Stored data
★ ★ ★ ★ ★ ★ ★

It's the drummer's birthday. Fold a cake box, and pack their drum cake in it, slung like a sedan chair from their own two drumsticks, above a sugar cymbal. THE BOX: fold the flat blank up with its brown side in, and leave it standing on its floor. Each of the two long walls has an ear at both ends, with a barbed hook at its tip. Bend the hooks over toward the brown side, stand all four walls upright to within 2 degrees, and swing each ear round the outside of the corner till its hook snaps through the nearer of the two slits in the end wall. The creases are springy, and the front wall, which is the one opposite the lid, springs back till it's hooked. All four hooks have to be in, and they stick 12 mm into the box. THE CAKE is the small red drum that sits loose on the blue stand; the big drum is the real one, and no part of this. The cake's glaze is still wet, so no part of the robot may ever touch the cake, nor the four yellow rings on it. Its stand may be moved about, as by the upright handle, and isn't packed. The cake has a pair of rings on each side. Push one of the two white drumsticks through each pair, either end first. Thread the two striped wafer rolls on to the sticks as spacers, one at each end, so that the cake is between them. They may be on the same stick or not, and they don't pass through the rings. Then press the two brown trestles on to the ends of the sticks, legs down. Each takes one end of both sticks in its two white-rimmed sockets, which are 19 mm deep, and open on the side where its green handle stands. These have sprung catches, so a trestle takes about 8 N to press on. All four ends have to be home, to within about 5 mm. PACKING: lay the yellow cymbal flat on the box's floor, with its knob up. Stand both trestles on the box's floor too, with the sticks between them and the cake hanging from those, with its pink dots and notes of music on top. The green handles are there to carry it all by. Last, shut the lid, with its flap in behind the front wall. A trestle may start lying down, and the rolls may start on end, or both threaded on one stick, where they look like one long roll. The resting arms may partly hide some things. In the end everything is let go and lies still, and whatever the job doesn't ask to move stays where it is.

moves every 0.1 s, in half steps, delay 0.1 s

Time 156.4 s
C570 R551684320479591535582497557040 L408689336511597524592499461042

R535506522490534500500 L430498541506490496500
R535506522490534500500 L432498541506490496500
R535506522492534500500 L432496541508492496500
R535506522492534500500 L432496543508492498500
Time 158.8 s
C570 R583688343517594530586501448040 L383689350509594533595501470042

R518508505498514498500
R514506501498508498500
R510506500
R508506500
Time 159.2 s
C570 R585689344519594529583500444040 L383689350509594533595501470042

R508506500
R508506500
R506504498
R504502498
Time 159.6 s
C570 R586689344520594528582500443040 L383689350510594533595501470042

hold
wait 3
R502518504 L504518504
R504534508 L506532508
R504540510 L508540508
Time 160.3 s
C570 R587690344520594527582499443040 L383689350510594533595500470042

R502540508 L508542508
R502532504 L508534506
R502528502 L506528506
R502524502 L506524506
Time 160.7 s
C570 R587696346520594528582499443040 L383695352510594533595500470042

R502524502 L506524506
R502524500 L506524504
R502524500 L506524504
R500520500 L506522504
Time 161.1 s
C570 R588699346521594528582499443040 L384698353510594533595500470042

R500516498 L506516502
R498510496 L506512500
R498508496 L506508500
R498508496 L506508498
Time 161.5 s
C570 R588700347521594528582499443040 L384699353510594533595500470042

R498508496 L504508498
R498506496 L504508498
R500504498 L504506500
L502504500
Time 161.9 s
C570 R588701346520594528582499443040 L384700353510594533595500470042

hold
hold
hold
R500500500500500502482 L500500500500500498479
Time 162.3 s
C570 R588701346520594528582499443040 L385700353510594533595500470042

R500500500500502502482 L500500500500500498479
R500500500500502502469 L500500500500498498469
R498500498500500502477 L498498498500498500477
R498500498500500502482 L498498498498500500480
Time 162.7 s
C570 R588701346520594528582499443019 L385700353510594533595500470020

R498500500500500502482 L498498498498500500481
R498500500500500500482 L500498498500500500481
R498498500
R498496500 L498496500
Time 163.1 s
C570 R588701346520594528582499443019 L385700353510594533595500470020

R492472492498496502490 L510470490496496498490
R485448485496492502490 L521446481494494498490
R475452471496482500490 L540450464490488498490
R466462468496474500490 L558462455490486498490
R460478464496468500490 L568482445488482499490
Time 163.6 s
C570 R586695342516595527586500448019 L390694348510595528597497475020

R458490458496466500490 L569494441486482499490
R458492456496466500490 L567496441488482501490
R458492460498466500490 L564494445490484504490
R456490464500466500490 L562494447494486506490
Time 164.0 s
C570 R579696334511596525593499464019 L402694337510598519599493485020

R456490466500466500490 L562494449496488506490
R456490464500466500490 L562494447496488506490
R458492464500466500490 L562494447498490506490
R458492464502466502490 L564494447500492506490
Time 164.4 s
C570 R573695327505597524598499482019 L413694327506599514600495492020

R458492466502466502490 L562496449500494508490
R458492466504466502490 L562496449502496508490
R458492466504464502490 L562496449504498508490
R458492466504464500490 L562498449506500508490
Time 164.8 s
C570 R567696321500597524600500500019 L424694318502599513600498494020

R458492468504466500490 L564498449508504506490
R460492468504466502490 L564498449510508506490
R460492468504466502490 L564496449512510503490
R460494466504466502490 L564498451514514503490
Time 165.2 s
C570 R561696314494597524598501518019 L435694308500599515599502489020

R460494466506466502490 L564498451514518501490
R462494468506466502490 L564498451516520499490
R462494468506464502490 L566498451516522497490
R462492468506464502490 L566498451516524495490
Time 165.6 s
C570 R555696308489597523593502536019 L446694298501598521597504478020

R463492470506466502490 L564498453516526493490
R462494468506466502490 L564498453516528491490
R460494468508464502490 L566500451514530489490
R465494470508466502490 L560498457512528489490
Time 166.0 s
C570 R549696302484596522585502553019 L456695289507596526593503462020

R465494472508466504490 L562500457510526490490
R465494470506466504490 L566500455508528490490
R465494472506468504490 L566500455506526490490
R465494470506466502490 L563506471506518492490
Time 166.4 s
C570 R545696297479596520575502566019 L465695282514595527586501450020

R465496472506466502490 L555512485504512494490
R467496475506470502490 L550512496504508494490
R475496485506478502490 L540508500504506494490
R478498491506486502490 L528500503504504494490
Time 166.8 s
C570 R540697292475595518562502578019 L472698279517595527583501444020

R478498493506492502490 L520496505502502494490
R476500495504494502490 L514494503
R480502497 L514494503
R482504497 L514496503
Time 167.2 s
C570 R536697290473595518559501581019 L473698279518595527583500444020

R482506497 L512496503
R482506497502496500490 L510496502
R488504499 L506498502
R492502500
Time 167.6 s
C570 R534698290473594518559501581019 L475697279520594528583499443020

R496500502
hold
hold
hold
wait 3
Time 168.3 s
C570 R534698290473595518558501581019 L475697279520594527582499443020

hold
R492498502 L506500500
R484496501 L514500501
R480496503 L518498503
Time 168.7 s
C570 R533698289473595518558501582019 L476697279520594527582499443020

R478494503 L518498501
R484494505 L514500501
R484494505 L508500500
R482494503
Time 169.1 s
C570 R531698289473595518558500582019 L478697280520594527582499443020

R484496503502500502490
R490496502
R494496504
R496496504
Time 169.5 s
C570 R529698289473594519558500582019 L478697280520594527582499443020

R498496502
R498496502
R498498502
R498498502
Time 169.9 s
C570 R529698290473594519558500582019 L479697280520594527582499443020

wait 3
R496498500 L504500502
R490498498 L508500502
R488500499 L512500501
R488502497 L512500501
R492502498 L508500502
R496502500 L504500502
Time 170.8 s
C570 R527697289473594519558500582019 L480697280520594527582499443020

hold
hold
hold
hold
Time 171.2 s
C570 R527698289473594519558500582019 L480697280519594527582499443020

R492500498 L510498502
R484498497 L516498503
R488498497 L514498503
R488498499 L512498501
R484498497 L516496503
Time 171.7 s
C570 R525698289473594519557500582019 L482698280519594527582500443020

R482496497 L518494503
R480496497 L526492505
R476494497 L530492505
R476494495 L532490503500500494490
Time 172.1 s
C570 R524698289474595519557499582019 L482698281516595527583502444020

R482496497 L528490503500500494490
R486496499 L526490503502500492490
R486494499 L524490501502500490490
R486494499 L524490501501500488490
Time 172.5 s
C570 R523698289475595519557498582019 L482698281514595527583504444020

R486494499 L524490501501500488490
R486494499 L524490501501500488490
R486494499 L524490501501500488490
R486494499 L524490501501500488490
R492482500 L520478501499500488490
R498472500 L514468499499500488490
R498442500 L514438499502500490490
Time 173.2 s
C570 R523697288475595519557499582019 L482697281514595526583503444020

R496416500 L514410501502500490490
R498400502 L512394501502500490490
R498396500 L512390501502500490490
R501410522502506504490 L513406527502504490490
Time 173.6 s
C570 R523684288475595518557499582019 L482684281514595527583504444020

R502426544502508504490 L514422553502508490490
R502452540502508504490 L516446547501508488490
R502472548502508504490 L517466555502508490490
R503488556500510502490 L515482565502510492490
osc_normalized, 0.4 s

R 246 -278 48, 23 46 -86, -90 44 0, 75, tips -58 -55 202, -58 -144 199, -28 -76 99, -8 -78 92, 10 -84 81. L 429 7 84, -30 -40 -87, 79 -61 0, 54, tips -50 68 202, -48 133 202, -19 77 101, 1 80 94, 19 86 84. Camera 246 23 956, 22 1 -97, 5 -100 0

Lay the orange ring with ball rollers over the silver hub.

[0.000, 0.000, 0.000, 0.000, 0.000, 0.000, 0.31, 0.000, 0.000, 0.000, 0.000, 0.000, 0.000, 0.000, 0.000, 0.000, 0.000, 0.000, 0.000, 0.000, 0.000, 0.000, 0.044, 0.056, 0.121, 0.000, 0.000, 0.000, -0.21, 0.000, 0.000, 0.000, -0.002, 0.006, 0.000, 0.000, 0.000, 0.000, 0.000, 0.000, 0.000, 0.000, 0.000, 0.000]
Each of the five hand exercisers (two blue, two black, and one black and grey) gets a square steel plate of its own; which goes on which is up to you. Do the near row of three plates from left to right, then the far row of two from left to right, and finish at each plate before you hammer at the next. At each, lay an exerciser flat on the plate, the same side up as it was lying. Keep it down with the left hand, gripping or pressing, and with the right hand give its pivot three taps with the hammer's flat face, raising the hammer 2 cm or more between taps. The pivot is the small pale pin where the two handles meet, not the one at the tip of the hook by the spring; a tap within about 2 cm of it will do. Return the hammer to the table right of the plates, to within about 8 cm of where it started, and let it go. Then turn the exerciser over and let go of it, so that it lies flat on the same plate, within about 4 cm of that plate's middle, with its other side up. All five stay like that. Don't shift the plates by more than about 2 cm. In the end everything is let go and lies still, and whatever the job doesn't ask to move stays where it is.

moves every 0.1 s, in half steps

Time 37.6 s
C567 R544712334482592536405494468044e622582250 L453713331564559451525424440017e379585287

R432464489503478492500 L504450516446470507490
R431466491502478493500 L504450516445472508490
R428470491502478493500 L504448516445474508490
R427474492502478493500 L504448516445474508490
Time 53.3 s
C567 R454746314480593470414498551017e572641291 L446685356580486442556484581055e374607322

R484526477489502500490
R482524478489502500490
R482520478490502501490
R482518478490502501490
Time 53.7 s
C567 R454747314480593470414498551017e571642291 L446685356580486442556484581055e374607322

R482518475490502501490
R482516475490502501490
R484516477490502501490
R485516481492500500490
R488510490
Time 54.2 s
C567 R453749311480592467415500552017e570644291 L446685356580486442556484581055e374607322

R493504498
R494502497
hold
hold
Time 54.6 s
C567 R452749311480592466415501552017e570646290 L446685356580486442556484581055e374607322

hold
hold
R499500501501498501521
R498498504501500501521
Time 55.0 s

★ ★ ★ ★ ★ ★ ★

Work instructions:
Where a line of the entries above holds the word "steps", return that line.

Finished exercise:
moves every 0.1 s, in half steps, delay 0.1 s
moves every 0.1 s, in half steps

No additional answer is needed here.